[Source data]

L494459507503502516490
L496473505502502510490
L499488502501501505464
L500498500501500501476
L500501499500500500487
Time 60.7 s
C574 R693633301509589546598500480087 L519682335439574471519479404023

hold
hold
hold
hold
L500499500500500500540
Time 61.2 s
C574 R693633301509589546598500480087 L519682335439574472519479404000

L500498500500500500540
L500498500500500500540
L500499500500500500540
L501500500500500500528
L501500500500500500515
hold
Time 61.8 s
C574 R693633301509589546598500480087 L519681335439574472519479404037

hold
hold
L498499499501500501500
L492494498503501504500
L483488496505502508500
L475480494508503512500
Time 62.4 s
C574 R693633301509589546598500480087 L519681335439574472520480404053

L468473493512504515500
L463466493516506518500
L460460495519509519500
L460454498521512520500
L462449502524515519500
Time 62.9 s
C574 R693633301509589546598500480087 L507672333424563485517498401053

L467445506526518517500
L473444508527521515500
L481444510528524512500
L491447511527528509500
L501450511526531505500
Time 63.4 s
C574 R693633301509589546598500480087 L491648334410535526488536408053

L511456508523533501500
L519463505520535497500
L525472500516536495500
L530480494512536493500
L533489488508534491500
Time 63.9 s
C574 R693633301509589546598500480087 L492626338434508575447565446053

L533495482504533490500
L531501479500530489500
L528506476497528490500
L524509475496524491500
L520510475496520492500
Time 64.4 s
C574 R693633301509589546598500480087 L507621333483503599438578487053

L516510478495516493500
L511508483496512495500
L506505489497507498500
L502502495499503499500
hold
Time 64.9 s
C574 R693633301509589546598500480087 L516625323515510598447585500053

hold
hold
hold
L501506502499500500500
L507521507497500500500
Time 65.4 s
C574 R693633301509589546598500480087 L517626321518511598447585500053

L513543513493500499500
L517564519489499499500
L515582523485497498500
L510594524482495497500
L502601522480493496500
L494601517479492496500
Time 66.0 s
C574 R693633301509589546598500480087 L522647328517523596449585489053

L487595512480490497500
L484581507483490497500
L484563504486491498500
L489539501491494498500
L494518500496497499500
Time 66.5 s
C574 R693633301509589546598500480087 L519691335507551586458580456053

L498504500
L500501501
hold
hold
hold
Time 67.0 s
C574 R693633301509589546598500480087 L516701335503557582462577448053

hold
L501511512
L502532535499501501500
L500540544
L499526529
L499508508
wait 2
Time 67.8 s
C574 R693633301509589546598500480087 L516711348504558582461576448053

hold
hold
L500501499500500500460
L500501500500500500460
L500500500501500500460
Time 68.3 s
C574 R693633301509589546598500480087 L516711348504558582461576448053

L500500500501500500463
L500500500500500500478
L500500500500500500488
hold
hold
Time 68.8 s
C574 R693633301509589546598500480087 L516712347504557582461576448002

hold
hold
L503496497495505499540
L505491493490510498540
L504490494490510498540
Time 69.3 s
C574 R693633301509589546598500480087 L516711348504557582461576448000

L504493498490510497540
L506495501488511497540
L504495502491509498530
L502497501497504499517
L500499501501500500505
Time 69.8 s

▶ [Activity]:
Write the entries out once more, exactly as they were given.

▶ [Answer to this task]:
L494459507503502516490
L496473505502502510490
L499488502501501505464
L500498500501500501476
L500501499500500500487
Time 60.7 s
C574 R693633301509589546598500480087 L519682335439574471519479404023

hold
hold
hold
hold
L500499500500500500540
Time 61.2 s
C574 R693633301509589546598500480087 L519682335439574472519479404000

L500498500500500500540
L500498500500500500540
L500499500500500500540
L501500500500500500528
L501500500500500500515
hold
Time 61.8 s
C574 R693633301509589546598500480087 L519681335439574472519479404037

hold
hold
L498499499501500501500
L492494498503501504500
L483488496505502508500
L475480494508503512500
Time 62.4 s
C574 R693633301509589546598500480087 L519681335439574472520480404053

L468473493512504515500
L463466493516506518500
L460460495519509519500
L460454498521512520500
L462449502524515519500
Time 62.9 s
C574 R693633301509589546598500480087 L507672333424563485517498401053

L467445506526518517500
L473444508527521515500
L481444510528524512500
L491447511527528509500
L501450511526531505500
Time 63.4 s
C574 R693633301509589546598500480087 L491648334410535526488536408053

L511456508523533501500
L519463505520535497500
L525472500516536495500
L530480494512536493500
L533489488508534491500
Time 63.9 s
C574 R693633301509589546598500480087 L492626338434508575447565446053

L533495482504533490500
L531501479500530489500
L528506476497528490500
L524509475496524491500
L520510475496520492500
Time 64.4 s
C574 R693633301509589546598500480087 L507621333483503599438578487053

L516510478495516493500
L511508483496512495500
L506505489497507498500
L502502495499503499500
hold
Time 64.9 s
C574 R693633301509589546598500480087 L516625323515510598447585500053

hold
hold
hold
L501506502499500500500
L507521507497500500500
Time 65.4 s
C574 R693633301509589546598500480087 L517626321518511598447585500053

L513543513493500499500
L517564519489499499500
L515582523485497498500
L510594524482495497500
L502601522480493496500
L494601517479492496500
Time 66.0 s
C574 R693633301509589546598500480087 L522647328517523596449585489053

L487595512480490497500
L484581507483490497500
L484563504486491498500
L489539501491494498500
L494518500496497499500
Time 66.5 s
C574 R693633301509589546598500480087 L519691335507551586458580456053

L498504500
L500501501
hold
hold
hold
Time 67.0 s
C574 R693633301509589546598500480087 L516701335503557582462577448053

hold
L501511512
L502532535499501501500
L500540544
L499526529
L499508508
wait 2
Time 67.8 s
C574 R693633301509589546598500480087 L516711348504558582461576448053

hold
hold
L500501499500500500460
L500501500500500500460
L500500500501500500460
Time 68.3 s
C574 R693633301509589546598500480087 L516711348504558582461576448053

L500500500501500500463
L500500500500500500478
L500500500500500500488
hold
hold
Time 68.8 s
C574 R693633301509589546598500480087 L516712347504557582461576448002

hold
hold
L503496497495505499540
L505491493490510498540
L504490494490510498540
Time 69.3 s
C574 R693633301509589546598500480087 L516711348504557582461576448000

L504493498490510497540
L506495501488511497540
L504495502491509498530
L502497501497504499517
L500499501501500500505
Time 69.8 s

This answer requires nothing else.